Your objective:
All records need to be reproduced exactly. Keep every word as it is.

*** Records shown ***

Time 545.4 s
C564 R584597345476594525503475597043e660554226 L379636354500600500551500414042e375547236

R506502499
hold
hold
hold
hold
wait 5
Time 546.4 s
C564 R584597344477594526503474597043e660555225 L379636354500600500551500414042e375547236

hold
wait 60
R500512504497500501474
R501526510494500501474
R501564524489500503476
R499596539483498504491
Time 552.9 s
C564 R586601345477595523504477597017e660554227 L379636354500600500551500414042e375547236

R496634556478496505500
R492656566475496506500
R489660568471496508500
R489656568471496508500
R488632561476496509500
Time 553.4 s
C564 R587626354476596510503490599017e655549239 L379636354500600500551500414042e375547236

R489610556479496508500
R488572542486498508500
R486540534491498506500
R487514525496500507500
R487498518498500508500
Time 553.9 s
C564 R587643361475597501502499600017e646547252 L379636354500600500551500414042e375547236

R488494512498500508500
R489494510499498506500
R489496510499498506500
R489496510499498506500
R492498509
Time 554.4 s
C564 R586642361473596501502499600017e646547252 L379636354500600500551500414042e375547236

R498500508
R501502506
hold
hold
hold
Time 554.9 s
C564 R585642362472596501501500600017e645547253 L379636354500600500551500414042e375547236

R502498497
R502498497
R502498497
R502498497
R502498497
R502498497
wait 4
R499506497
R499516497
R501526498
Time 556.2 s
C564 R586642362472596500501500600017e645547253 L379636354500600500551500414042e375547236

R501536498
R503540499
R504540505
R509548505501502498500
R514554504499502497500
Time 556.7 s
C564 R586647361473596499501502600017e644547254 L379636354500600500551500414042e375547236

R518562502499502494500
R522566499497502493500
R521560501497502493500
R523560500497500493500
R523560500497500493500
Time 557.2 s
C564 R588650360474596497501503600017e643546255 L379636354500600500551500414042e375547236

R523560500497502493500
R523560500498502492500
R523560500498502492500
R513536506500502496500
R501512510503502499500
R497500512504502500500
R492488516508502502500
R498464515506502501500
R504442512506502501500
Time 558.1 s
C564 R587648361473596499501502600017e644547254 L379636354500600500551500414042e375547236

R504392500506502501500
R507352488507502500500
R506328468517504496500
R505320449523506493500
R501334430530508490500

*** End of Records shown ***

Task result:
Time 545.4 s
C564 R584597345476594525503475597043e660554226 L379636354500600500551500414042e375547236

R506502499
hold
hold
hold
hold
wait 5
Time 546.4 s
C564 R584597344477594526503474597043e660555225 L379636354500600500551500414042e375547236

hold
wait 60
R500512504497500501474
R501526510494500501474
R501564524489500503476
R499596539483498504491
Time 552.9 s
C564 R586601345477595523504477597017e660554227 L379636354500600500551500414042e375547236

R496634556478496505500
R492656566475496506500
R489660568471496508500
R489656568471496508500
R488632561476496509500
Time 553.4 s
C564 R587626354476596510503490599017e655549239 L379636354500600500551500414042e375547236

R489610556479496508500
R488572542486498508500
R486540534491498506500
R487514525496500507500
R487498518498500508500
Time 553.9 s
C564 R587643361475597501502499600017e646547252 L379636354500600500551500414042e375547236

R488494512498500508500
R489494510499498506500
R489496510499498506500
R489496510499498506500
R492498509
Time 554.4 s
C564 R586642361473596501502499600017e646547252 L379636354500600500551500414042e375547236

R498500508
R501502506
hold
hold
hold
Time 554.9 s
C564 R585642362472596501501500600017e645547253 L379636354500600500551500414042e375547236

R502498497
R502498497
R502498497
R502498497
R502498497
R502498497
wait 4
R499506497
R499516497
R501526498
Time 556.2 s
C564 R586642362472596500501500600017e645547253 L379636354500600500551500414042e375547236

R501536498
R503540499
R504540505
R509548505501502498500
R514554504499502497500
Time 556.7 s
C564 R586647361473596499501502600017e644547254 L379636354500600500551500414042e375547236

R518562502499502494500
R522566499497502493500
R521560501497502493500
R523560500497500493500
R523560500497500493500
Time 557.2 s
C564 R588650360474596497501503600017e643546255 L379636354500600500551500414042e375547236

R523560500497502493500
R523560500498502492500
R523560500498502492500
R513536506500502496500
R501512510503502499500
R497500512504502500500
R492488516508502502500
R498464515506502501500
R504442512506502501500
Time 558.1 s
C564 R587648361473596499501502600017e644547254 L379636354500600500551500414042e375547236

R504392500506502501500
R507352488507502500500
R506328468517504496500
R505320449523506493500
R501334430530508490500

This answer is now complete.